Oklahoma showed the resilience of a champion by coming back against the Crimson Tide, which entered the game unranked. But will the Sooners have what it takes against better teams?
McGahee Flies To the Rescue
This summer, while vacationing in Paris, Miami running backs coach Don Soldinger purchased a statue of Clark Kent tearing off his reporter's clothes to reveal the Superman S on his chest The statue is in Soldinger's office, and when sophomore tailback Willis McGahee walks in, he always pretends to start unbuttoning his shirt. Before the season that may have seemed cocky for a guy who had 314 rushing yards and one career start. But in gaining a career-high 204 yards on 24 carries in the Hurricanes' 41-16 victory over Florida at the Swamp last Saturday, the 6'2", 230-pound McGahee showed that he can indeed play the superhero role.

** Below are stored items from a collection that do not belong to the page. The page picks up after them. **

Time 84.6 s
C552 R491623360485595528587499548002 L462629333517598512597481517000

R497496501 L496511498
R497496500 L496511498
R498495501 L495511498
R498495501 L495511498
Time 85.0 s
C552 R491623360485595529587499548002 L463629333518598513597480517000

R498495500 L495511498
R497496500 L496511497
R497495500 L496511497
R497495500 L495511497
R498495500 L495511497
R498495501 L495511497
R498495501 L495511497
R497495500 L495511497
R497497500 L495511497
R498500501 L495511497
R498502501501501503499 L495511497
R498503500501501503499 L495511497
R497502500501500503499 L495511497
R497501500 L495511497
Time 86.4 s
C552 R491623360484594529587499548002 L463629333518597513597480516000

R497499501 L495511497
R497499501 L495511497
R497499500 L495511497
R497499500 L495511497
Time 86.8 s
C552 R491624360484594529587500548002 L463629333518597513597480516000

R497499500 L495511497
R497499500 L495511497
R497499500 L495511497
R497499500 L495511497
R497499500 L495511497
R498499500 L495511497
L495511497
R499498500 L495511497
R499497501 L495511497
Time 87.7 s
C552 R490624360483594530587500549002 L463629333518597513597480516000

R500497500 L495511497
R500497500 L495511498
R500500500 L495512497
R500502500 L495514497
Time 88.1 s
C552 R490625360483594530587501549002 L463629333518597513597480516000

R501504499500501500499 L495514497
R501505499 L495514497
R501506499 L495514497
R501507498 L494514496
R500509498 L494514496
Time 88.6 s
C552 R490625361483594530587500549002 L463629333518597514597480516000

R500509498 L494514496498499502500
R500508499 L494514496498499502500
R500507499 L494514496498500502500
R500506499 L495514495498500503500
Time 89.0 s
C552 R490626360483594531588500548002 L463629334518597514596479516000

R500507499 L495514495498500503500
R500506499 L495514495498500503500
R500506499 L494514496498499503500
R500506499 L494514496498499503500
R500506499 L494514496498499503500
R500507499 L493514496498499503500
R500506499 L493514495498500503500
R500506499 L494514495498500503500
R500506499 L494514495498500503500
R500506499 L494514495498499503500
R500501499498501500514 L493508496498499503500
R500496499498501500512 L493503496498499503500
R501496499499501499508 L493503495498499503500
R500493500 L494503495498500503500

The Miami native spent most of last year backing up Clinton Portis before moving to fullback to replace the injured Najeh Davenport in the Rose Bowl. "In 20 practices we taught him how to play fullback, and he went the whole game," Soldinger says. "How many guys can you do that with?" After sophomore Frank Gore tore his right ACL midway through spring practice, McGahee moved into the starting tailback spot. With the Gators and a national television audience awaiting on Saturday, McGahee told his coach, "Don't take me out. This is a big-time game. I want to be the guy." Now he is.